Comment by monocasa

4 years ago

As I said in the recent Apple discussion, pretty much all drives are lying and have been for decades at this point. The good brands just spec out enough capacitance that you don't see the difference externally.

https://news.ycombinator.com/item?id=30370551#30374585

The more you look at speculative execution and these drive issues, the more you see that we're giving up a lot of what computing "safe" for just performance.

  • Brings to mind Goodhart's law:

    > When a measure becomes a target, it ceases to be a good measure.

    In this case, performance as a measure of value.

  • it's mongodb all over again

    gotta get dem sweet sweet benchmarks, to hell if we're persisting garbage

So if SSDs rely solely on capacitors for data integrity and lie about flushes, what do they do on a flush that takes any amount of time? Are they just taking a speed hit for funsies? Heck, from this test, the magnitude of the speed hit isn't even correlated with whether they lose writes...

  • At one point it was different barriers on the different submission queues inside the drive. Not externally visible queues, but between internal implementation layers.

    It's been a few years since I've checked up on this and it was for the most part pre SSDs though.

  • When you look at how long it takes to perform a block write on a flash device, you'll see that no SSD is going to honor flush semantics.

Considering the amount of 10uF Tantalum caps (30) on one of the bricked enterprise SSDs I opened I'm not surprised at all.

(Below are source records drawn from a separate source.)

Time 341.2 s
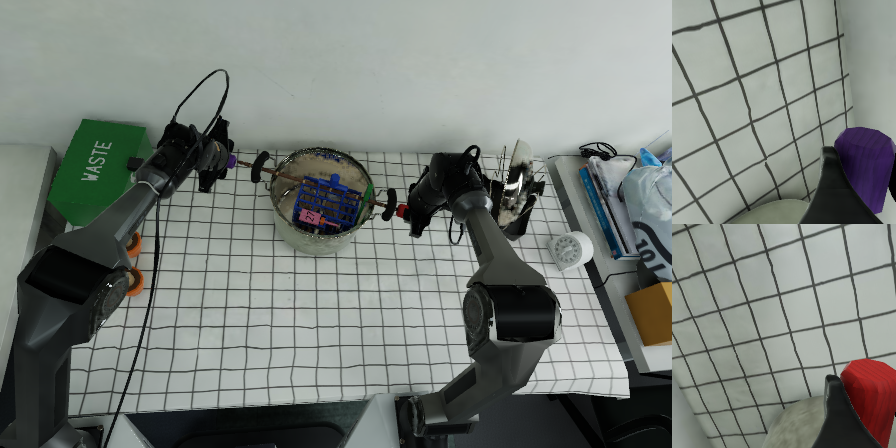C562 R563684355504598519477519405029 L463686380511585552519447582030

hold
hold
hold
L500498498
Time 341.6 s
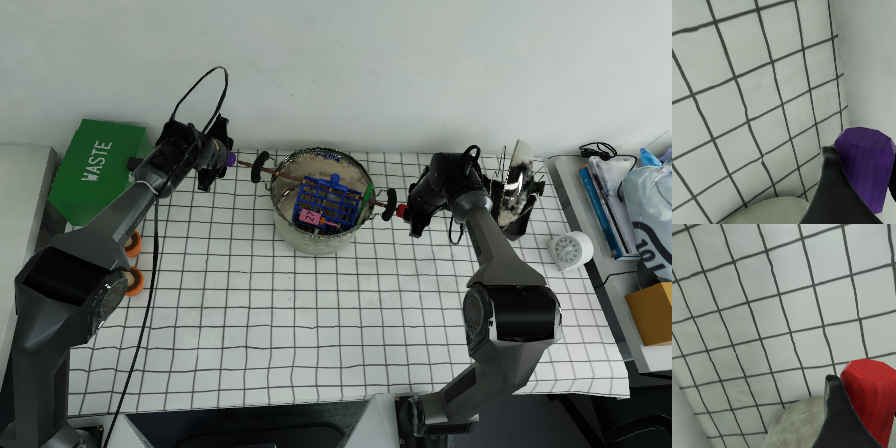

  • 300uF is not a supercap.

    • Never said they were and you don't need several seconds of power buffer for this purpose. They might just as well serve a different purpose like I know it just an observation. Either explain why why you definitely need F range for this or don't comment. They are rated 16v so take that into account in your explanation.

Any ides how one finds out whether a drive is actually capped properly to handle power off data loss?